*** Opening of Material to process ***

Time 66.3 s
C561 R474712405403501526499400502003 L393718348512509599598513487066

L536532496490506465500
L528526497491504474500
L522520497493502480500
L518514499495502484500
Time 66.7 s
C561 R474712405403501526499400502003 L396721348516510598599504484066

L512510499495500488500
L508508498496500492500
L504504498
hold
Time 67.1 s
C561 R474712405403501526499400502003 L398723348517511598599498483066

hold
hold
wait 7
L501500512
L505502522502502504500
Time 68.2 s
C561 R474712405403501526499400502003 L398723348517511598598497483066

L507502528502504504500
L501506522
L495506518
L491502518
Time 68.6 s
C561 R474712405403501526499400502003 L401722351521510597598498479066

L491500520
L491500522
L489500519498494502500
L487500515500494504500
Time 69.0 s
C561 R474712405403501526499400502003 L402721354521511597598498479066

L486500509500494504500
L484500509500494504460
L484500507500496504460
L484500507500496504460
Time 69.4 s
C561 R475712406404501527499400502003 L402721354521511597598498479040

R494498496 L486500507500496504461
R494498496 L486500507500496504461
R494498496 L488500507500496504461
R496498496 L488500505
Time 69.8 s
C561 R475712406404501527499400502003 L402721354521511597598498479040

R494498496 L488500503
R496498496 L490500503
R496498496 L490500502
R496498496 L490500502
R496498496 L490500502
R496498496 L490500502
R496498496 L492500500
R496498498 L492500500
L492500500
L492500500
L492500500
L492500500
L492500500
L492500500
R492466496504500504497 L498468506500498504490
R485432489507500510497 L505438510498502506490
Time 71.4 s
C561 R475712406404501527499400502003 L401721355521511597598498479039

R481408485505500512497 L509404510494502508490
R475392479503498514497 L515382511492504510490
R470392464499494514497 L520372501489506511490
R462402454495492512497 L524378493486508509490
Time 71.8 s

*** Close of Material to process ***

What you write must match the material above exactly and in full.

Time 66.3 s
C561 R474712405403501526499400502003 L393718348512509599598513487066

L536532496490506465500
L528526497491504474500
L522520497493502480500
L518514499495502484500
Time 66.7 s
C561 R474712405403501526499400502003 L396721348516510598599504484066

L512510499495500488500
L508508498496500492500
L504504498
hold
Time 67.1 s
C561 R474712405403501526499400502003 L398723348517511598599498483066

hold
hold
wait 7
L501500512
L505502522502502504500
Time 68.2 s
C561 R474712405403501526499400502003 L398723348517511598598497483066

L507502528502504504500
L501506522
L495506518
L491502518
Time 68.6 s
C561 R474712405403501526499400502003 L401722351521510597598498479066

L491500520
L491500522
L489500519498494502500
L487500515500494504500
Time 69.0 s
C561 R474712405403501526499400502003 L402721354521511597598498479066

L486500509500494504500
L484500509500494504460
L484500507500496504460
L484500507500496504460
Time 69.4 s
C561 R475712406404501527499400502003 L402721354521511597598498479040

R494498496 L486500507500496504461
R494498496 L486500507500496504461
R494498496 L488500507500496504461
R496498496 L488500505
Time 69.8 s
C561 R475712406404501527499400502003 L402721354521511597598498479040

R494498496 L488500503
R496498496 L490500503
R496498496 L490500502
R496498496 L490500502
R496498496 L490500502
R496498496 L490500502
R496498496 L492500500
R496498498 L492500500
L492500500
L492500500
L492500500
L492500500
L492500500
L492500500
R492466496504500504497 L498468506500498504490
R485432489507500510497 L505438510498502506490
Time 71.4 s
C561 R475712406404501527499400502003 L401721355521511597598498479039

R481408485505500512497 L509404510494502508490
R475392479503498514497 L515382511492504510490
R470392464499494514497 L520372501489506511490
R462402454495492512497 L524378493486508509490
Time 71.8 s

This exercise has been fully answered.